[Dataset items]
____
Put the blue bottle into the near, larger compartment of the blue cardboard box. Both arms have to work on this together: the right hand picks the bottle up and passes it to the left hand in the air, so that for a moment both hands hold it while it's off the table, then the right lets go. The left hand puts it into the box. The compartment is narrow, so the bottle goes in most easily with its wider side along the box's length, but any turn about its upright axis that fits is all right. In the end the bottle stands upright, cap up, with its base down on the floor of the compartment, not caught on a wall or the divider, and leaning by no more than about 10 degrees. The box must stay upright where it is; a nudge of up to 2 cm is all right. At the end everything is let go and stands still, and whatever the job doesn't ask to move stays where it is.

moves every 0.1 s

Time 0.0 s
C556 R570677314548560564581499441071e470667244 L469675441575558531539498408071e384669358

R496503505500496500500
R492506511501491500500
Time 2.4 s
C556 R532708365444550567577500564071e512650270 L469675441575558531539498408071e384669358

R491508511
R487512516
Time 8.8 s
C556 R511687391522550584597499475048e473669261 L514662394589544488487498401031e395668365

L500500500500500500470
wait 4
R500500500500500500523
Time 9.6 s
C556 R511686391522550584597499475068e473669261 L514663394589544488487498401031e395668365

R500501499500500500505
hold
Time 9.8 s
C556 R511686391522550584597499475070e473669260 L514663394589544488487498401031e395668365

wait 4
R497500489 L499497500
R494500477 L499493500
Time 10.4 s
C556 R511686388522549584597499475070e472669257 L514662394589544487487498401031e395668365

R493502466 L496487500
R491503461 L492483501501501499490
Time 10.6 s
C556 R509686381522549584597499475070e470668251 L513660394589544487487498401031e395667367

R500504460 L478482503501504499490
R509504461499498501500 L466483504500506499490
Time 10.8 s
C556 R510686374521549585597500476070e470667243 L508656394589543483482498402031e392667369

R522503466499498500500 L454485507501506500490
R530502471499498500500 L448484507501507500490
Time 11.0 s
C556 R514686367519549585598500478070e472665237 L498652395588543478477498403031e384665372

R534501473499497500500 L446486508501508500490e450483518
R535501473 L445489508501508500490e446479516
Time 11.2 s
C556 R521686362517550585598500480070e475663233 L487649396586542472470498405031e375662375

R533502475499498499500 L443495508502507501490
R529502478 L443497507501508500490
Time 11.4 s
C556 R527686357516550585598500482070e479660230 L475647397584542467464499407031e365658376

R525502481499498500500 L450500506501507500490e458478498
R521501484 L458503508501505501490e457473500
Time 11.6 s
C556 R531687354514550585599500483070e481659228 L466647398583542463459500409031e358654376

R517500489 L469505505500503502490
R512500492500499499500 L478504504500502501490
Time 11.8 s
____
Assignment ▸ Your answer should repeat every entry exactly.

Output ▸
Put the blue bottle into the near, larger compartment of the blue cardboard box. Both arms have to work on this together: the right hand picks the bottle up and passes it to the left hand in the air, so that for a moment both hands hold it while it's off the table, then the right lets go. The left hand puts it into the box. The compartment is narrow, so the bottle goes in most easily with its wider side along the box's length, but any turn about its upright axis that fits is all right. In the end the bottle stands upright, cap up, with its base down on the floor of the compartment, not caught on a wall or the divider, and leaning by no more than about 10 degrees. The box must stay upright where it is; a nudge of up to 2 cm is all right. At the end everything is let go and stands still, and whatever the job doesn't ask to move stays where it is.

moves every 0.1 s

Time 0.0 s
C556 R570677314548560564581499441071e470667244 L469675441575558531539498408071e384669358

R496503505500496500500
R492506511501491500500
Time 2.4 s
C556 R532708365444550567577500564071e512650270 L469675441575558531539498408071e384669358

R491508511
R487512516
Time 8.8 s
C556 R511687391522550584597499475048e473669261 L514662394589544488487498401031e395668365

L500500500500500500470
wait 4
R500500500500500500523
Time 9.6 s
C556 R511686391522550584597499475068e473669261 L514663394589544488487498401031e395668365

R500501499500500500505
hold
Time 9.8 s
C556 R511686391522550584597499475070e473669260 L514663394589544488487498401031e395668365

wait 4
R497500489 L499497500
R494500477 L499493500
Time 10.4 s
C556 R511686388522549584597499475070e472669257 L514662394589544487487498401031e395668365

R493502466 L496487500
R491503461 L492483501501501499490
Time 10.6 s
C556 R509686381522549584597499475070e470668251 L513660394589544487487498401031e395667367

R500504460 L478482503501504499490
R509504461499498501500 L466483504500506499490
Time 10.8 s
C556 R510686374521549585597500476070e470667243 L508656394589543483482498402031e392667369

R522503466499498500500 L454485507501506500490
R530502471499498500500 L448484507501507500490
Time 11.0 s
C556 R514686367519549585598500478070e472665237 L498652395588543478477498403031e384665372

R534501473499497500500 L446486508501508500490e450483518
R535501473 L445489508501508500490e446479516
Time 11.2 s
C556 R521686362517550585598500480070e475663233 L487649396586542472470498405031e375662375

R533502475499498499500 L443495508502507501490
R529502478 L443497507501508500490
Time 11.4 s
C556 R527686357516550585598500482070e479660230 L475647397584542467464499407031e365658376

R525502481499498500500 L450500506501507500490e458478498
R521501484 L458503508501505501490e457473500
Time 11.6 s
C556 R531687354514550585599500483070e481659228 L466647398583542463459500409031e358654376

R517500489 L469505505500503502490
R512500492500499499500 L478504504500502501490
Time 11.8 s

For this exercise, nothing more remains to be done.